The static version just loads the itertools.product constant, whilst the normal version looks up a global variable and an attribute on one.

Empty set literals and EMPTY_SET are equivalent and both faster than set().

They are not equivalent to static(set()) which would be faster, but it would be the same static set.

Installation

From PyPI

$ pip install static_variables

From source

$ git clone 'https://github.com/MitalAshok/static_variables.git'
$ python ./static_variables/setup.py install

How does it work?

static_variables

This creates a new variable in the closure of a function. The closure remains between function calls.

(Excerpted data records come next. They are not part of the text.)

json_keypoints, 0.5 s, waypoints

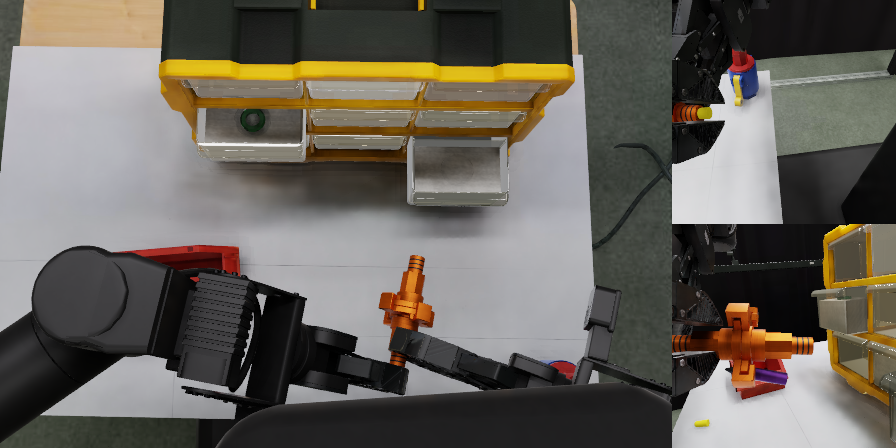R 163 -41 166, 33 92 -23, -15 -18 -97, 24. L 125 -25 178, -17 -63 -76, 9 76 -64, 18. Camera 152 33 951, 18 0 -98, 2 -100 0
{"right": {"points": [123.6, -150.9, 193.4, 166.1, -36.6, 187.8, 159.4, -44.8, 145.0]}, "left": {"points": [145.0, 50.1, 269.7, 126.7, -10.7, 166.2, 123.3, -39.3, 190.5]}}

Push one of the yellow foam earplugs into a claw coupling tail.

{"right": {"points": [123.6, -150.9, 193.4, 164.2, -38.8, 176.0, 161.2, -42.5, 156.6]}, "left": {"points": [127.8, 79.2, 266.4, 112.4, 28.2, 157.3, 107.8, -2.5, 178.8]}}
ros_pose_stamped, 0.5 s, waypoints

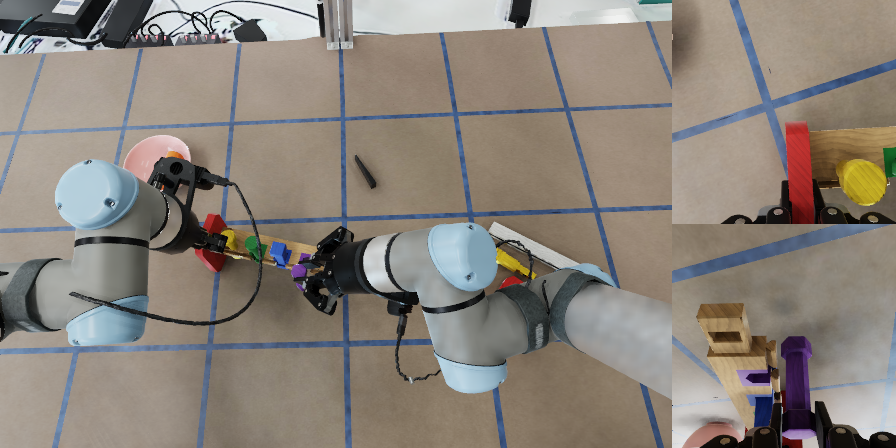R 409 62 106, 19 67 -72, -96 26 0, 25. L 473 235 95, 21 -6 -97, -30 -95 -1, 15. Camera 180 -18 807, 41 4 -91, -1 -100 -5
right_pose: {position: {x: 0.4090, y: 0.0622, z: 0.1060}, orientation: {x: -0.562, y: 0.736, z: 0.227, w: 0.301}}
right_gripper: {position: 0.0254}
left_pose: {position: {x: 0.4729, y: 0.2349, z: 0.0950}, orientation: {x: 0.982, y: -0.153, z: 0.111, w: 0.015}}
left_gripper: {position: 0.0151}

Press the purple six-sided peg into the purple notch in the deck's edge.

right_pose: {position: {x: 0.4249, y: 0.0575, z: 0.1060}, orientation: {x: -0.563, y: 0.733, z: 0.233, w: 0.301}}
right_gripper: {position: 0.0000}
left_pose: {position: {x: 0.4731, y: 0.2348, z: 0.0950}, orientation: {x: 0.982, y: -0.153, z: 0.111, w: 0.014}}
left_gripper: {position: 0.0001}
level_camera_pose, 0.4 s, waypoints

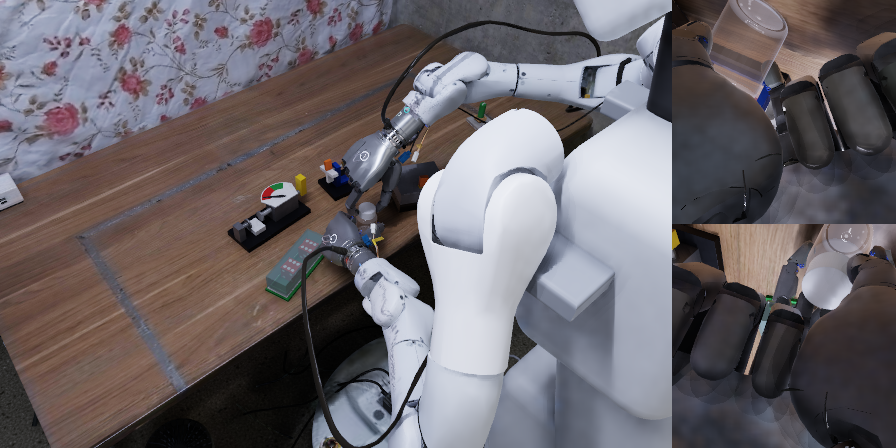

It replaces (LOAD|STORE|DELETE)_GLOBAL and (LOAD|STORE|DELETE)_FAST (local variables) opcodes in the bytecode with (LOAD|STORE|DELETE)_DEREF (load from the closure) ones.

static

The bytecode in Python is stack-based. resolve_static looks for a LOAD_GLOBAL 'static' opcode and then starts tracking what the size of the stack will be. When the stack size reaches 0 and a CALL_FUNCTION 1 (call the top of the stack with 1 item from below it on the stack) opcode is reached, it extracts the bytecode, creates a new function, and calls it to evaluate the bytecode. The whole static(...) is replaced with LOAD_CONST, to load a constant value which is appended to the code’s co_consts.

empty_set_literal

While iterating over the bytecode, if BUILD_MAP 0 is encountered (Create a new dictionary from the previous 0 items. i.e., an empty dictionary), it is replaced with BUILD_SET 0, which creates an empty set instead. This opcode still exists even though it doesn’t naturally occur so that it’s argument still correlates with the number of items to pop off of the stack to build the set with.

If a LOAD_GLOBAL 'EMPTY_SET' is encountered, it is always replaced with a BUILD_SET 0 (i.e., a new empty set.)